Kolega Waltera z komisji, Reinhard Houben z pro-biznesowej Partii Wolnych Demokratów, zgadza się, że „nie ma po prostu innego sposobu niż regulowana migracja” w rozwiązaniu problemu braku wykwalifikowanej siły roboczej.

Problem jest szczególnie dotkliwy we wschodnich regionach Niemiec, gdzie AfD wypadła tak dobrze w weekend, według analityków z Scope Ratings. Szacują oni, że modelując wolniejszą imigrację, populacja w wieku produkcyjnym w Saksonii będzie spadać o około 0,5 procent rocznie do końca tej dekady, podczas gdy w Turyngii będzie się kurczyć o 1,1 procent rocznie, prawie trzy razy szybciej niż średnia krajowa.

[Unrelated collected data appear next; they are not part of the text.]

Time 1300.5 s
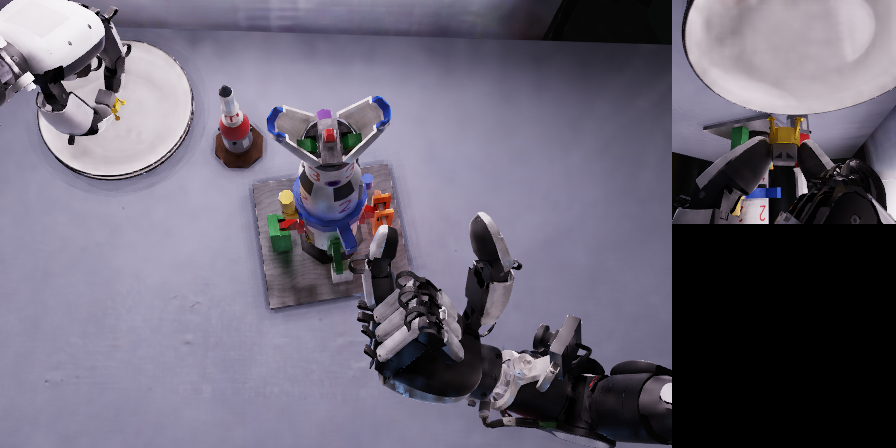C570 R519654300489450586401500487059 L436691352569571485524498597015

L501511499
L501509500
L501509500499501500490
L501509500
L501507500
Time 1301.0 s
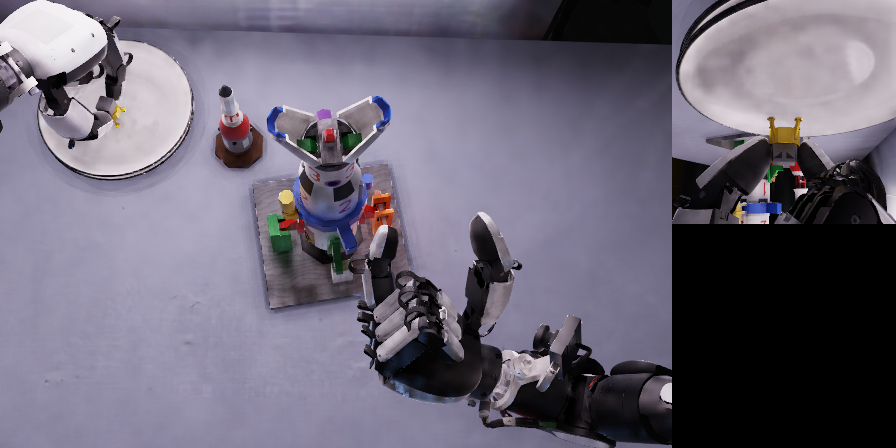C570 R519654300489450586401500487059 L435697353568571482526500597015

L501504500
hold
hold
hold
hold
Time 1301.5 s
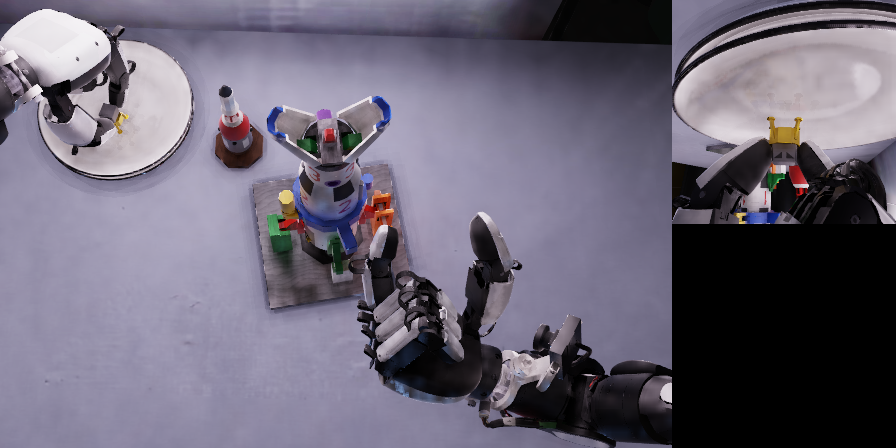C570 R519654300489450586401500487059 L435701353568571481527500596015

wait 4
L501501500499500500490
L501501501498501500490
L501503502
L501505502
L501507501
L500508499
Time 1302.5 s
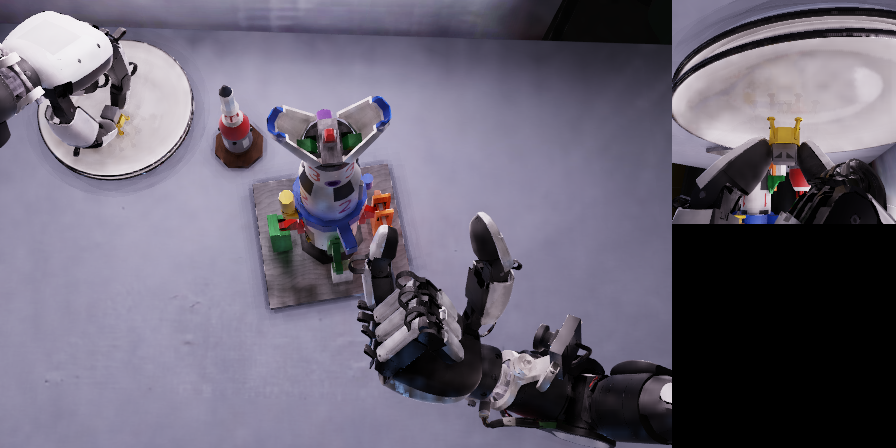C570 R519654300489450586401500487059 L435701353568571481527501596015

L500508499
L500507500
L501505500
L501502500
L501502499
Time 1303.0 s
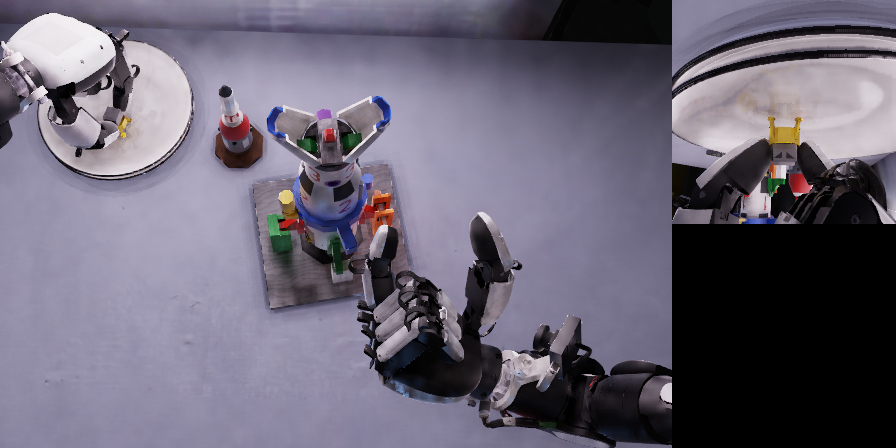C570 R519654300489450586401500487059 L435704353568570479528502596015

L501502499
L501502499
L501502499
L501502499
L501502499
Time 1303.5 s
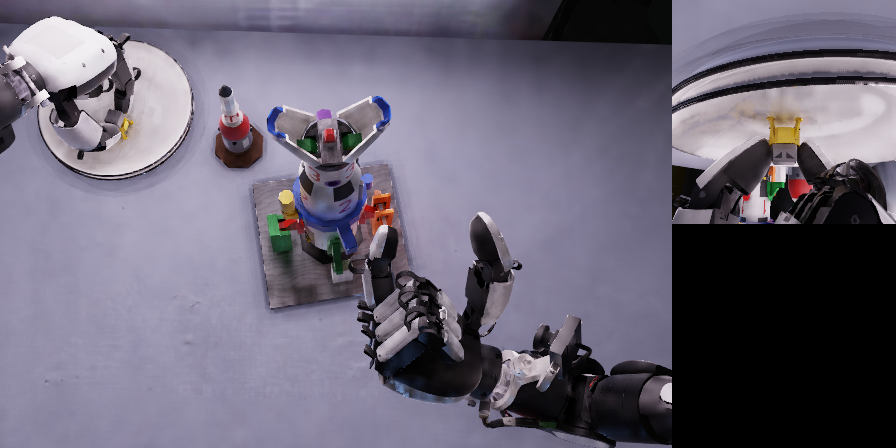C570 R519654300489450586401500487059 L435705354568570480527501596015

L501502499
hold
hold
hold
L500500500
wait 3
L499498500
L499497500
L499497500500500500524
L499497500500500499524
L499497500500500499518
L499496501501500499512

AfD z kolei twierdzi, że kraj musi bardziej skupić się na polepszaniu warunków życia rodzimych talentów. Jej rzecznik ekonomiczny Leif-Erik Holm powiedział TylkoGliwice, że co roku Niemcy opuszcza 270 000 wykwalifikowanych pracowników. To punkt, który większość jej przeciwników i Bundesbanku uznaje — po prostu nie traktują tego jako alternatywy dla imigracji.

„Wysoka imigracja nie powoduje automatycznie wzrostu gospodarczego” – powiedział Holm. „Od lat mamy rekordowe liczby imigrantów, ale nasza gospodarka wciąż się kurczy, a niedobór umiejętności we wszystkich zawodach nie został zmniejszony”. Twierdził, że dzieje się tak, „ponieważ duża część tej imigracji trafia do systemu socjalnego, a nie na rynek pracy”.

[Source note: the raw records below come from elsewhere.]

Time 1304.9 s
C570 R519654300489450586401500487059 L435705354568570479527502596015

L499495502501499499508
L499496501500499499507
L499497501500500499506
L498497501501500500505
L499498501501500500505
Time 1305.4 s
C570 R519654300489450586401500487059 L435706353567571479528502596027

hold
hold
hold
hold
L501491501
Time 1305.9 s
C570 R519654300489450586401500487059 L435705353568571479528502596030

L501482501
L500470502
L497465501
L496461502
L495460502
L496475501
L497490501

Część problemu Nagela i Bundesbanku polega na tym, że inne, łatwo rozpoznawalne alternatywy dla załatania luki w sile roboczej po prostu nie są zwycięzcami w głosowaniu. Wydłużenie tygodnia pracy jest sprzeczne z długoletnimi aspiracjami SPD, w szczególności (sondaż opinii publicznej, który mówi, że Niemcy chętnie zmniejszyliby imigrację, pracując dłużej, nie został jeszcze opublikowany). Kolejne rządy zwlekały z podniesieniem wieku emerytalnego, który ma stopniowo wzrastać do 67 lat do 2031 r.

W rezultacie coraz więcej firm po prostu przyznaje się do porażki. Nawet krajowy mistrz produkcji samochodów, Volkswagen, przyznał wcześniej w tym tygodniu, że nie może pogodzić się z kwadraturą koła, zadowalając swoich klientów i niemiecką siłę roboczą, która przyzwyczaiła się do premii za niedobór siły roboczej. Teraz rozważa zamknięcie niemieckich zakładów po raz pierwszy w swojej historii.

Sewing z Deutsche Bank podkreślił tę tezę na konferencji w Brukseli w środę, mówiąc: „Większy wzrost w Niemczech nastąpi tylko wtedy, gdy zmienimy również nasze podejście do pracy; jeśli będziemy gotowi pracować inaczej, ale ogólnie rzecz biorąc, pracować więcej i ciężej”.

Sewing stwierdził, że obywatele UE pracują średnio około 34 godzin tygodniowo, podczas gdy w Niemczech pracuje ich około 28.

„Nie damy rady, mając średnio 28 godzin pracy tygodniowo i emeryturę na poziomie 63 godzin” – powiedział.